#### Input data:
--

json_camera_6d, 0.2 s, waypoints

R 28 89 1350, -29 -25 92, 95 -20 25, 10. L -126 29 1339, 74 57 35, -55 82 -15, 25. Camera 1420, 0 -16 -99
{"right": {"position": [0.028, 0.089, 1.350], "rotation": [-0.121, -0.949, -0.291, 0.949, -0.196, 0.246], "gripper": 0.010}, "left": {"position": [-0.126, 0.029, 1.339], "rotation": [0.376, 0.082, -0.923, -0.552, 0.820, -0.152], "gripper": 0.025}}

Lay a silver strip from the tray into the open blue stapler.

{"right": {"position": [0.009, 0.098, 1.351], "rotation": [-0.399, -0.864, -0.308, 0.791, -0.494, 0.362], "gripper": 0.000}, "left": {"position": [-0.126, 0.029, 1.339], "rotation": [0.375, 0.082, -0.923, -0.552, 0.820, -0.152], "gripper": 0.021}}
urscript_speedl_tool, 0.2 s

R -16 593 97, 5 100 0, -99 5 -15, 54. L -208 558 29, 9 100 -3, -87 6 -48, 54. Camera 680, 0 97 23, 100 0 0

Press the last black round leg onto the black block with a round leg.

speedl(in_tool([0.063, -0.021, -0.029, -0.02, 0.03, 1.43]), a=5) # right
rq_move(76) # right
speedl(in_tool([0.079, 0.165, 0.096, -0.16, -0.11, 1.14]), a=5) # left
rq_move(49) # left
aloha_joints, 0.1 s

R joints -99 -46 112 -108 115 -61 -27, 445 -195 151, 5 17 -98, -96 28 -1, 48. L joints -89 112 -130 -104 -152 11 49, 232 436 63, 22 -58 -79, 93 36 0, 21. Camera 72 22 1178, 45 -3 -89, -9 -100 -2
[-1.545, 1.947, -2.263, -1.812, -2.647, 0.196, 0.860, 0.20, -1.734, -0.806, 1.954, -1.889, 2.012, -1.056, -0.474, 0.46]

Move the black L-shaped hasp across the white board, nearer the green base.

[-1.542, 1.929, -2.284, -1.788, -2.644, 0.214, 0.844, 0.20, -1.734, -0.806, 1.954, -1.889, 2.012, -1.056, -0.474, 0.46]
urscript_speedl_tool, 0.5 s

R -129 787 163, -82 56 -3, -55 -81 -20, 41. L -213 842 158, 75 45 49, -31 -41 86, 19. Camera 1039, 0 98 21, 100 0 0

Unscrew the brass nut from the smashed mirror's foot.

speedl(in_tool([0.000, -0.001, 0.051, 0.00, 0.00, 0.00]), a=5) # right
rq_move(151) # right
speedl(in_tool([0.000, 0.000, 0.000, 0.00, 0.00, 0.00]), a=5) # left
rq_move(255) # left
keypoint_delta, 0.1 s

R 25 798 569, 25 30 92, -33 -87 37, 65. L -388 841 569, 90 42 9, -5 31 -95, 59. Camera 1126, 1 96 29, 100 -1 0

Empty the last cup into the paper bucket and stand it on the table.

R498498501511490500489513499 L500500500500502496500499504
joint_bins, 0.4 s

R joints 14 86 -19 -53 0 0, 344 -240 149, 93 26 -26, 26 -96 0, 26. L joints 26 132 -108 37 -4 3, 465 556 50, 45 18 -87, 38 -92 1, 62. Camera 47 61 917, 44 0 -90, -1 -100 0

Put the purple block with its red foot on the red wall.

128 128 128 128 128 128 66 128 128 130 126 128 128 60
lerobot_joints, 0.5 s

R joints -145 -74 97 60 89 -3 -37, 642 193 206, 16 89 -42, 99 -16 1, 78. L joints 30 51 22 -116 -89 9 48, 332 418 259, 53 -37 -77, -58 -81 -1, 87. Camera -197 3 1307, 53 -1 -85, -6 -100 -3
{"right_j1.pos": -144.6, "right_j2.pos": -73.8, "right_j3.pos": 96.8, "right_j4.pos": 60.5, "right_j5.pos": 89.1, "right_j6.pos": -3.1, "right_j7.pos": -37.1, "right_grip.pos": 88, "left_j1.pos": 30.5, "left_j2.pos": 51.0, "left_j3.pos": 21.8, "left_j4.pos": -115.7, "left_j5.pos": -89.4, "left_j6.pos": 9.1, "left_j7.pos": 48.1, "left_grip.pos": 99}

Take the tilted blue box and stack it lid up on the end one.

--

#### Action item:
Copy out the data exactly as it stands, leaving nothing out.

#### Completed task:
json_camera_6d, 0.2 s, waypoints

R 28 89 1350, -29 -25 92, 95 -20 25, 10. L -126 29 1339, 74 57 35, -55 82 -15, 25. Camera 1420, 0 -16 -99
{"right": {"position": [0.028, 0.089, 1.350], "rotation": [-0.121, -0.949, -0.291, 0.949, -0.196, 0.246], "gripper": 0.010}, "left": {"position": [-0.126, 0.029, 1.339], "rotation": [0.376, 0.082, -0.923, -0.552, 0.820, -0.152], "gripper": 0.025}}

Lay a silver strip from the tray into the open blue stapler.

{"right": {"position": [0.009, 0.098, 1.351], "rotation": [-0.399, -0.864, -0.308, 0.791, -0.494, 0.362], "gripper": 0.000}, "left": {"position": [-0.126, 0.029, 1.339], "rotation": [0.375, 0.082, -0.923, -0.552, 0.820, -0.152], "gripper": 0.021}}
urscript_speedl_tool, 0.2 s

R -16 593 97, 5 100 0, -99 5 -15, 54. L -208 558 29, 9 100 -3, -87 6 -48, 54. Camera 680, 0 97 23, 100 0 0

Press the last black round leg onto the black block with a round leg.

speedl(in_tool([0.063, -0.021, -0.029, -0.02, 0.03, 1.43]), a=5) # right
rq_move(76) # right
speedl(in_tool([0.079, 0.165, 0.096, -0.16, -0.11, 1.14]), a=5) # left
rq_move(49) # left
aloha_joints, 0.1 s

R joints -99 -46 112 -108 115 -61 -27, 445 -195 151, 5 17 -98, -96 28 -1, 48. L joints -89 112 -130 -104 -152 11 49, 232 436 63, 22 -58 -79, 93 36 0, 21. Camera 72 22 1178, 45 -3 -89, -9 -100 -2
[-1.545, 1.947, -2.263, -1.812, -2.647, 0.196, 0.860, 0.20, -1.734, -0.806, 1.954, -1.889, 2.012, -1.056, -0.474, 0.46]

Move the black L-shaped hasp across the white board, nearer the green base.

[-1.542, 1.929, -2.284, -1.788, -2.644, 0.214, 0.844, 0.20, -1.734, -0.806, 1.954, -1.889, 2.012, -1.056, -0.474, 0.46]
urscript_speedl_tool, 0.5 s

R -129 787 163, -82 56 -3, -55 -81 -20, 41. L -213 842 158, 75 45 49, -31 -41 86, 19. Camera 1039, 0 98 21, 100 0 0

Unscrew the brass nut from the smashed mirror's foot.

speedl(in_tool([0.000, -0.001, 0.051, 0.00, 0.00, 0.00]), a=5) # right
rq_move(151) # right
speedl(in_tool([0.000, 0.000, 0.000, 0.00, 0.00, 0.00]), a=5) # left
rq_move(255) # left
keypoint_delta, 0.1 s

R 25 798 569, 25 30 92, -33 -87 37, 65. L -388 841 569, 90 42 9, -5 31 -95, 59. Camera 1126, 1 96 29, 100 -1 0

Empty the last cup into the paper bucket and stand it on the table.

R498498501511490500489513499 L500500500500502496500499504
joint_bins, 0.4 s

R joints 14 86 -19 -53 0 0, 344 -240 149, 93 26 -26, 26 -96 0, 26. L joints 26 132 -108 37 -4 3, 465 556 50, 45 18 -87, 38 -92 1, 62. Camera 47 61 917, 44 0 -90, -1 -100 0

Put the purple block with its red foot on the red wall.

128 128 128 128 128 128 66 128 128 130 126 128 128 60
lerobot_joints, 0.5 s

R joints -145 -74 97 60 89 -3 -37, 642 193 206, 16 89 -42, 99 -16 1, 78. L joints 30 51 22 -116 -89 9 48, 332 418 259, 53 -37 -77, -58 -81 -1, 87. Camera -197 3 1307, 53 -1 -85, -6 -100 -3
{"right_j1.pos": -144.6, "right_j2.pos": -73.8, "right_j3.pos": 96.8, "right_j4.pos": 60.5, "right_j5.pos": 89.1, "right_j6.pos": -3.1, "right_j7.pos": -37.1, "right_grip.pos": 88, "left_j1.pos": 30.5, "left_j2.pos": 51.0, "left_j3.pos": 21.8, "left_j4.pos": -115.7, "left_j5.pos": -89.4, "left_j6.pos": 9.1, "left_j7.pos": 48.1, "left_grip.pos": 99}

Take the tilted blue box and stack it lid up on the end one.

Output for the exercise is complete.